Recently, I’ve been experiencing frequent brief loss of Internet connectivity issues at home. I live in a major urban area, no internal or external home renovations have happened which would affect cabling, and my cable modem was recently swapped. Thankfully, the technician who swapped the modem did provide me with his mobile number and recommended that I call him if I had further issues within a few weeks.

We have all heard that the Internet is becoming a critical utility and hence we should demand the same reliability as we do with power, water or our telephone dial tone. While this is a reasonable expectation, few Internet Service Providers (ISPs) have focused on this in their marketing campaigns to the personal market. Commercial customers are a different story – they enjoy real SLAs but at a higher cost. Most of the ISPs who service residential customers will hype their transmission speed or capacity in their advertising. While those are important, guaranteed up time would be a more welcome benefit in the long run, and would likely contribute to greater customer loyalty. ISPs are under pressure to scale their infrastructure to support greater speeds at lower costs, but the side effect of this “arms race” might be reliability.

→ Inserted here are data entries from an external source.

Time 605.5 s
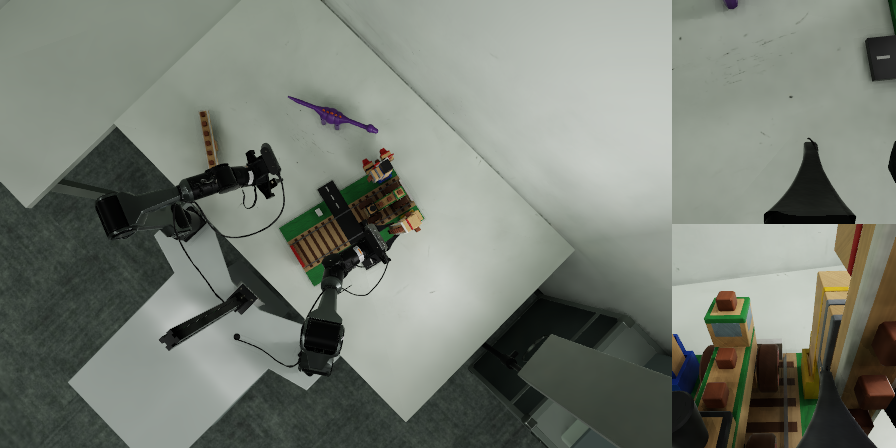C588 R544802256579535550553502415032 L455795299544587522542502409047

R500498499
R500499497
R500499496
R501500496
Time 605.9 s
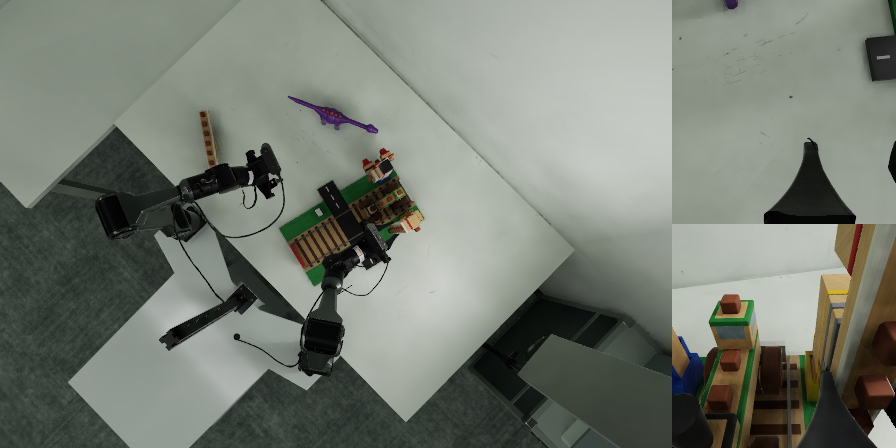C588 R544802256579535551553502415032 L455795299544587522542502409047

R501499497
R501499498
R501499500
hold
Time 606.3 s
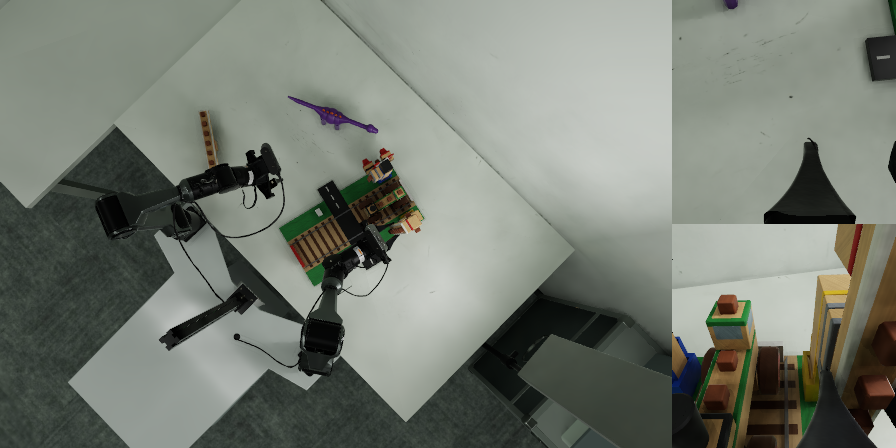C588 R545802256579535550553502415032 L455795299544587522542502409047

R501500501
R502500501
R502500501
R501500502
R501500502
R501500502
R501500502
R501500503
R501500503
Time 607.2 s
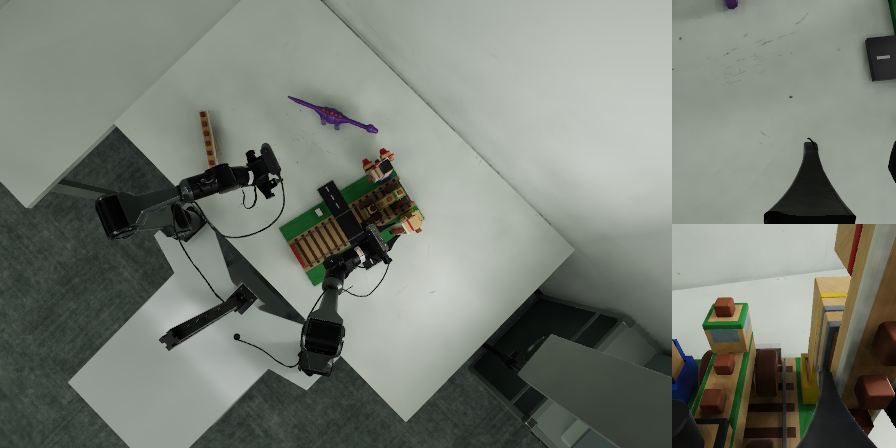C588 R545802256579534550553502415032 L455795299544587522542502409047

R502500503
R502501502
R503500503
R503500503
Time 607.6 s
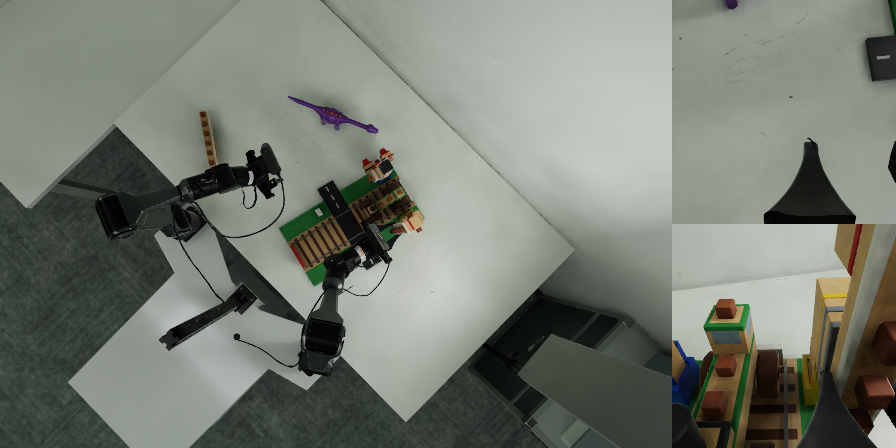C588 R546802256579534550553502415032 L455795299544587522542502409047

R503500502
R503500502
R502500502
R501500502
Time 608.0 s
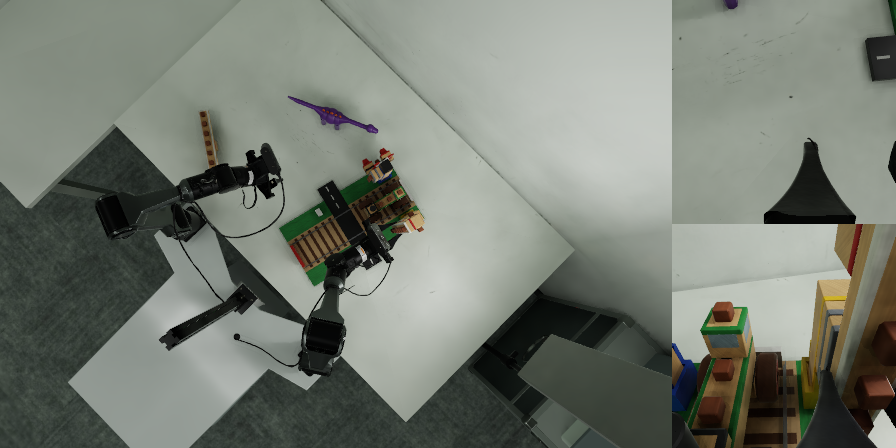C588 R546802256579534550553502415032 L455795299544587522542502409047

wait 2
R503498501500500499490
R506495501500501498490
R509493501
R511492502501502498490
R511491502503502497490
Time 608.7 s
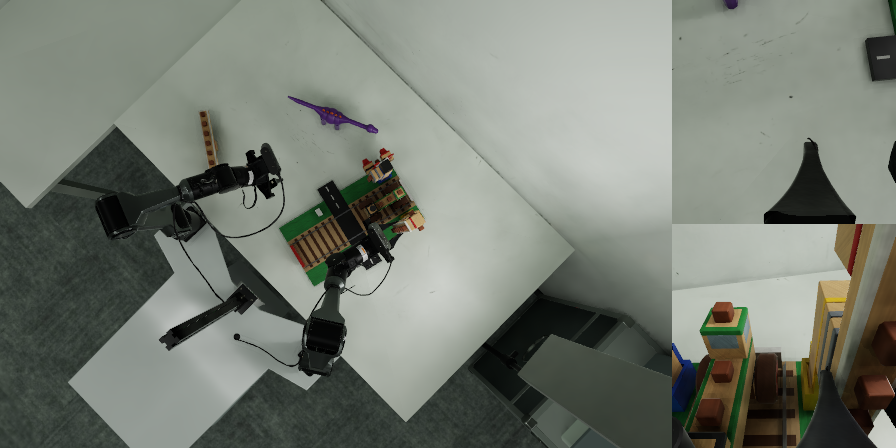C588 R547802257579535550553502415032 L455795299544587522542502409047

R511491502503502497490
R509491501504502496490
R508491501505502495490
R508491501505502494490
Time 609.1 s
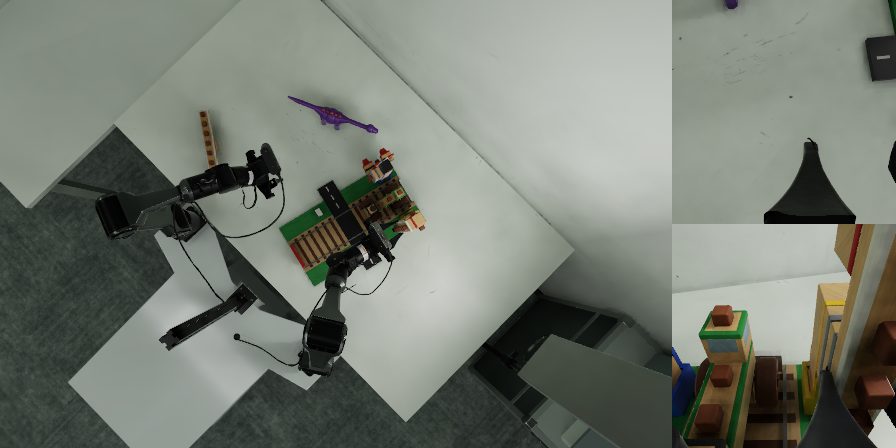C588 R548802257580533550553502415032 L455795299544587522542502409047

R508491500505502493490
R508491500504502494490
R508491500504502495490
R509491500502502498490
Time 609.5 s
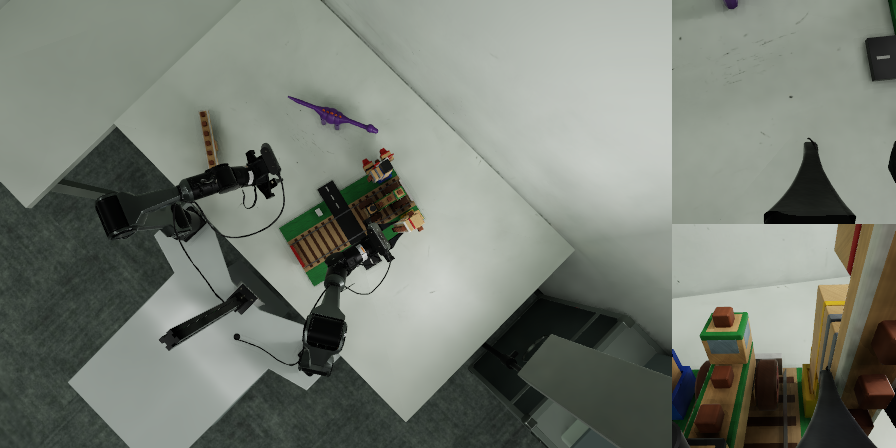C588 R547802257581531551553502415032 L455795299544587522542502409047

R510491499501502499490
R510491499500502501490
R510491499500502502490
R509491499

This situation brought to mind the challenges we face when communicating delivery metrics as part of an agile transformation.

Many of the leaders I’ve worked with focus on schedule metrics: reducing time to market, lead time, time between releases, and so on. While these are important, an overemphasis on reducing lead time may unconsciously encourage delivery teams to kick quality concerns down the road. Having effective Definition of Done working agreements can help, but these can also be diluted to favor speed over quality. Defect reporting and customer satisfaction surveys provide opportunities to identify whether there is an unhealthy focus on delivering faster, but these are lagging indicators.

This is why it is so important that the communication campaign supporting the transformation, including the sound bites from top-level executives, reflect an equal footing for speed AND quality. And mid-level managers need to walk this talk in their daily interactions with their teams.

Don’t sacrifice quality at the altar of speed.